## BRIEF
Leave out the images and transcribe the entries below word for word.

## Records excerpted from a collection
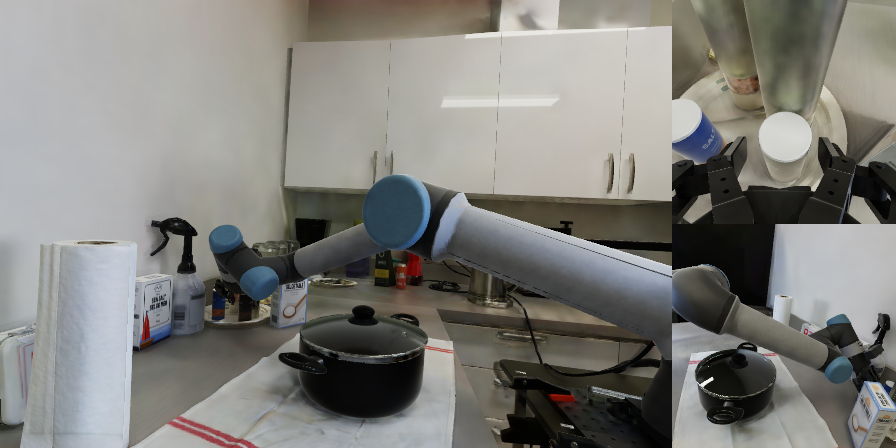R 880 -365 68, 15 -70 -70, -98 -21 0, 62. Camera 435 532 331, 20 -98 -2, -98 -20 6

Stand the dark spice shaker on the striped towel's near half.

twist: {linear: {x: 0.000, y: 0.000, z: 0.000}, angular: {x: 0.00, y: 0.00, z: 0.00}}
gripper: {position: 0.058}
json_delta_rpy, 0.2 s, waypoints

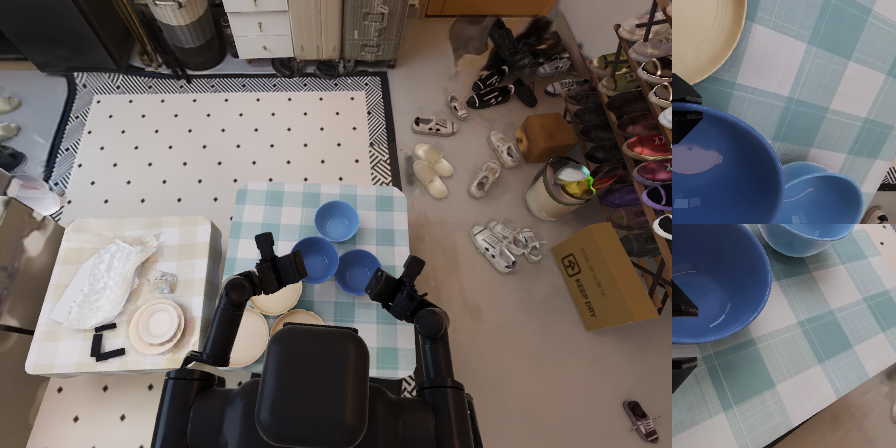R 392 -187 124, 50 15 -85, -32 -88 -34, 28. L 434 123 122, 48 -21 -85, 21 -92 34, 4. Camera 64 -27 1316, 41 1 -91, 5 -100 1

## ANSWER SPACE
R 880 -365 68, 15 -70 -70, -98 -21 0, 62. Camera 435 532 331, 20 -98 -2, -98 -20 6

Stand the dark spice shaker on the striped towel's near half.

twist: {linear: {x: 0.000, y: 0.000, z: 0.000}, angular: {x: 0.00, y: 0.00, z: 0.00}}
gripper: {position: 0.058}
json_delta_rpy, 0.2 s, waypoints

R 392 -187 124, 50 15 -85, -32 -88 -34, 28. L 434 123 122, 48 -21 -85, 21 -92 34, 4. Camera 64 -27 1316, 41 1 -91, 5 -100 1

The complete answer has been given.